Dowód a contrario inaczej apagogiczny lub nie wprost wprowadził do matematyki Hipokrates z Chios w V w. p.n.e. Jego użycie spopularyzował w swoich dialogach dydaktycznych Sokrates, stąd używana czasem nazwa "dowód sokratejski". Taki rodzaj rozumowania nazywamy też dowodem "przez sprowadzenie do sprzeczności". Opiera się on na zasadzie kontrapozycji implikacji prostej, czyli na tautologii: "a → b jest równoważne ¬ b → ¬ a", co pozwala ustalić prawdziwość twierdzenia, dowodząc, że z zaprzeczenia jego tezy wynika sprzeczność z założeniami.
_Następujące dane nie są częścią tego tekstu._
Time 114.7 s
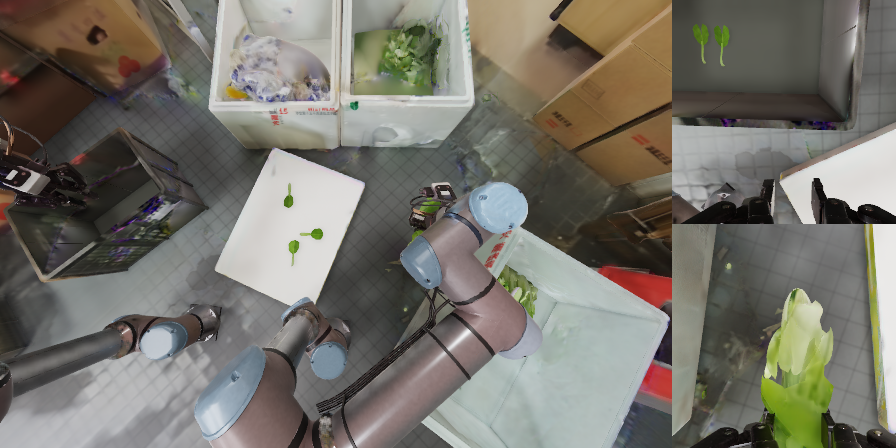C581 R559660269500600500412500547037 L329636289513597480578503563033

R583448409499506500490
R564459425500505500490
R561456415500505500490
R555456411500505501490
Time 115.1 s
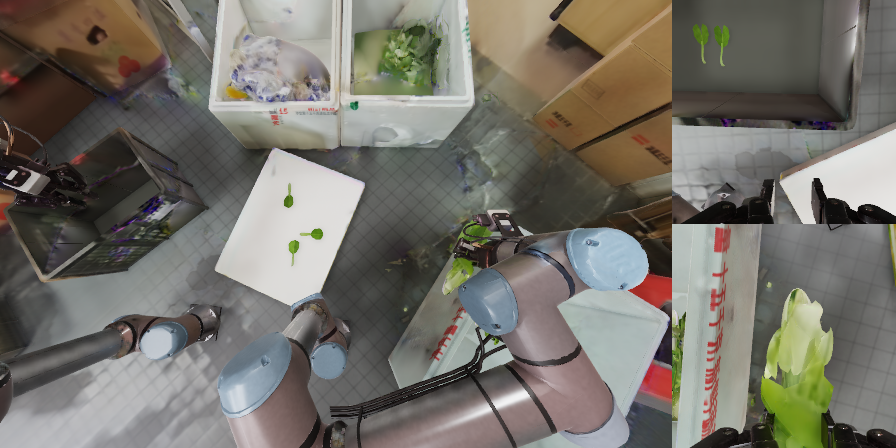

Odmianą tego typu rozumowania jest dowód "przez sprowadzenie do niedorzeczności" (łac. reductio ad absurdum), w którym z zaprzeczenia tezy wynika sprzeczność z wcześniej udowodnionymi twierdzeniami lub przyjętymi aksjomatami.
Jak poprawnie zapisać nazwę dowodu w języku polskim "nie wprost" - razem czy osobno? Jaka reguła językowa tym rządzi?
Słownik ortograficzny języka polskiego ustala, że partykułę nie jako wykładnik zaprzeczenia piszemy rozdzielnie przed przysłówkami niepochodzącymi od przymiotników, zatem: nie bardzo, nie cacy, nie całkiem, nie dosyć, nie halo, nie dziś, nie fair, nie tylko, nie wczoraj, nie zaraz. Tej regule podlega także pisownia nie wprost. Wyjątkiem od reguły są: niebawem i niezbyt.
Warto przy okazji zwrócić uwagę na pisownię nieraz [z akcentem na nie-] oznaczające 'często' oraz nie raz [z akcentem na raz] oznaczające 'wiele razy'.